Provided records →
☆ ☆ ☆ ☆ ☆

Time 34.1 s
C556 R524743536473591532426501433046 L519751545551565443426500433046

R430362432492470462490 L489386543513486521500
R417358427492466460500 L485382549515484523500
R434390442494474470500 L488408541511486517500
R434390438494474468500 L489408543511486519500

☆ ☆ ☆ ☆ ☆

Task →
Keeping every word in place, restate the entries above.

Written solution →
Time 34.1 s
C556 R524743536473591532426501433046 L519751545551565443426500433046

R430362432492470462490 L489386543513486521500
R417358427492466460500 L485382549515484523500
R434390442494474470500 L488408541511486517500
R434390438494474468500 L489408543511486519500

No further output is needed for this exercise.